Unlike rodents and similar therians, multituberculates had a palinal jaw stroke (front-to-back), instead of a propalinal (back-to-front) or transverse (side-to-side) one; as a consequence, their jaw musculature and cusp orientation is radically different. Palinal jaw strokes are almost entirely absent in modern mammals (with the possible exception of the dugong), but are also present in haramiyidans, argyrolagoideans and tritylodontids, the former historically united with multituberculates on that basis. Multituberculate mastication is thought to have operated in a two stroke cycle: first, food held in place by the last upper premolar was sliced by the bladelike lower pre-molars as the dentary moved orthally (upward). Then the lower jaw moved palinally, grinding the food between the molar cusp rows.

The structure of the pelvis in the Multituberculata suggests that they gave birth to tiny helpless, underdeveloped young, similar to modern marsupials, such as kangaroos. However, a 2022 study reveals that they might actually have had long gestation periods like placentals. However, in 2024, all Allotheria (including multituberculates) fell outside the crown group of Mammalia, implying that cimolodonts developed placental-like gestation (and viviparity in general) independently, rather than multituberculates and therians having a common viviparous ancestor.

At least two lineages developed hypsodonty, in which tooth enamel extends beyond the gumline: lambdopsalid taeniolabidoideans and sudamericid gondwanatheres.

Studies published in 2018 demonstrated that multituberculates had relatively complex brains, some braincase regions even absent in therian mammals.

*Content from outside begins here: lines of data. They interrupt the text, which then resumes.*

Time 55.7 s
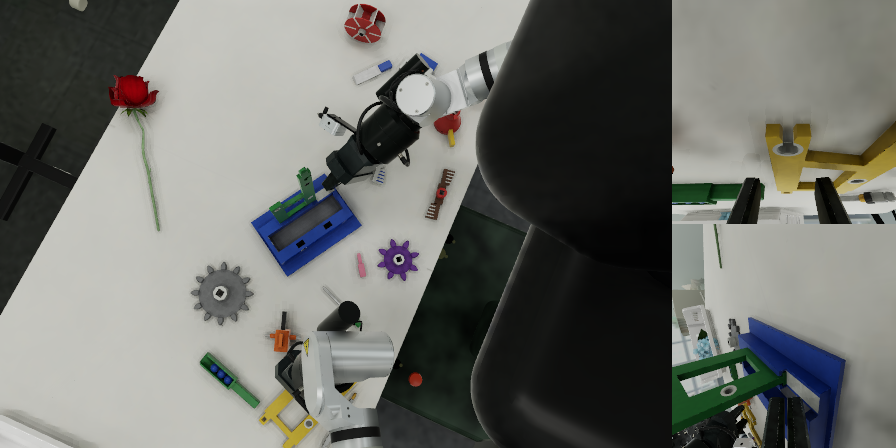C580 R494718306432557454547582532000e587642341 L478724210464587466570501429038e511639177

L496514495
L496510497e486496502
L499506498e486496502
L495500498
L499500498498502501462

Multituberculates first appear in the fossil record during the Jurassic period, and then survived and even dominated for over one hundred million years, longer than any other order of mammaliforms, including placental mammals. The earliest known multituberculates are from the Middle Jurassic (Bathonian ~166-168 million years ago) of England and Russia, including Hahnotherium and Kermackodon from the Forest Marble Formation of England, and Tashtykia and Tagaria from the Itat Formation of Russia. These forms are only known from isolated teeth, which bear close similarity to those of euharamyidans, which they are suspected to be closely related to. During the Late Jurassic and Early Cretaceous, basal multituberculates, collectively grouped into the paraphyletic "Plagiaulacida", were abundant and widespread across Laurasia (including Europe, Asia and North America). During the Aptian stage of the Early Cretaceous, the advanced subgroup Cimolodonta appeared in North America, characterised by a reduced number of lower premolars, with a blade-like lower fourth premolar. By the early Late Cretaceous (Cenomanian) Cimolodonta had replaced all other multituberculate lineages.

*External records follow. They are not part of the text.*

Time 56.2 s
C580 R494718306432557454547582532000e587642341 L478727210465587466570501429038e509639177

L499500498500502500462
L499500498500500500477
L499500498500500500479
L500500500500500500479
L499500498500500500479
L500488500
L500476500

During the Late Cretaceous, multituberculates experienced an adaptive radiation, corresponding with a shift towards herbivory. Multituberculates reached their peak diversity during the early Paleocene, shortly after the Cretaceous–Paleogene extinction event, but declined from the mid Paleocene onwards, likely due to competition with placental mammals such as rodents and ungulates. The group finally became extinct in the Late Eocene.